До 1953 года НТС официально оставался законспирированной организацией, его агенты в Австралии нигде публично не фигурировали, а входили в контакт исключительно с русскоязычными[698]. Но в 1953 году союз начал открыто проводить собрания, и на первом из них, состоявшемся в Мельбурне, Сергей Зезин выступил с докладом о «фронтовом бое» НТС с Советским Союзом, а Перекрестов зачитал приветственное обращение редакции «Единения». За этим последовали собрания НТС в Мельбурне в кинотеатре «Савой»[699].
Одной стороной деятельности НТС, которая делала ее заметной для публики, была привычка пикетировать просоветские мероприятия и раздавать прохожим листовки, что порой сопровождалось стычками и драками с австралийскими коммунистами – так произошла например потасовка с участием Коновца в Фэрфилде в 1952 году. В том же году, позже, сиднейская ячейка НТС похожим образом пикетировала Русский общественный клуб, где в тот день отмечалась годовщина революции. «Когда появились первые группы членов НТС, несущих плакаты с английскими и русскими надписями, вскрывающими истинную природу большевизма, многие прохожие останавливались и брали листовки на английском языке, которые раздавались пикетирующими», – рассказывал Домогацкий в «Единении». Он не сомневался в успехе этой акции, «столь нужной в такой день», хотя «стоящая у двери этого осиного гнезда группа австралийских коммунистов посмела остановить пикетирование, осуществленное мужественными людьми»[700].

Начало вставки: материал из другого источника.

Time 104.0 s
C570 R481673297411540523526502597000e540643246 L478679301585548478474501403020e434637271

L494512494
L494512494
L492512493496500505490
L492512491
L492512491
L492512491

Задача законспирированной, или «закрытой», части НТС состояла в том, чтобы «облегчить контакты и установить отношения с советскими гражданами для засылки антисоветской литературы в Советский Союз». Под упомянутыми советскими гражданами подразумевались выезжавшие за границу советские артисты, музыканты, спортсмены, туристы и моряки дальнего плавания. Когда в 1956 году в Мельбурн на Олимпиаду прибыла команда советских спортсменов, члены НТС, подрядившиеся работать переводчиками, всеми доступными способами налаживали с ними связи. В 1960-е годы, с появлением культурных обменов, за границу стало выезжать больше советских граждан, и НТС, конечно, не терял времени даром: «Поразительно, сколько экземпляров Солженицына и Пастернака нам удавалось запихнуть в футляры от контрабасов». (Возможно, это и был один из тех новых каналов для передачи антисоветских материалов, разработкой которых Диффердинг хвастался ASIO.) Специалистами в этой области были Николай Коваленко и Георгий Петропуло, причем последний даже додумался свести знакомство с портовыми рабочими, чтобы через них добраться до моряков с советских судов. Желая завоевать доверие и получить возможность легко заводить новые связи, члены НТС внедрялись в просоветские объединения вроде Русского общественного клуба и предлагали свои услуги переводчиков Обществу австралийско-советской дружбы[701]. Одним из таких энтээсовцев-внедренцев был Глеб Бердников, хотя его коллеги по НТС и не всегда одобряли его близкое общение с идейными противниками. Впрочем, трудно поверить в то, что Бердникову удавалось по-настоящему обмануть левых, ведь его антикоммунистические убеждения были известны любому читателю «Единения»: среди прочего, как рассказывали, он председательствовал на первом открытом заседании НТС в Сиднее в 1953 году[702].
Глава 8 Красные русские
В сознании австралийцев понятия «русский» и «красный» были связаны между собой давно – еще с 1919 года, когда в Брисбене произошли «беспорядки под красным флагом». Но многие из живших в Австралии по-настоящему красных русских вернулись в Россию после Октябрьской революции 1917 года, а среди русских иммигрантов, приезжавших на континент в 1920-е и 1930-е годы, преобладали белые – противники революции. После войны, когда хлынула новая волна иммигрантов, к берегам Австралии прибыло еще больше белых русских из Европы и Китая – твердых и даже яростных в своих антикоммунистических убеждениях. Но все равно и в народе, и среди официальных лиц многие продолжали подозревать, что внутри каждого русского скрыта хоть крупица красного[703]. В самом деле, в какой-то степени эти подозрения были оправданны, но не в том смысле, что все русские могли оказаться тайными социалистами, а в том смысле, что при определенных обстоятельствах их русский национализм мог преобразиться в советский патриотизм. Так уже происходило в русской эмиграции в Китае в годы Второй мировой войны, когда многие белые русские осознали, что они рады победам СССР над немецкими захватчиками. Легко было представить, что такое повторится, если начнется третья мировая война, в которой Советский Союз (Россия) вновь окажется в противостоянии с другими странами, и уж в ASIO прекрасно это понимали. Понимала это и русская диаспора в Австралии – во всяком случае, в лице Анатолия Коновца, который замечал в общине озабоченность тем, что его социологический опросник о политических убеждениях, возможно, выявил «более сильные просоветские настроения, чем можно было бы ожидать»[704].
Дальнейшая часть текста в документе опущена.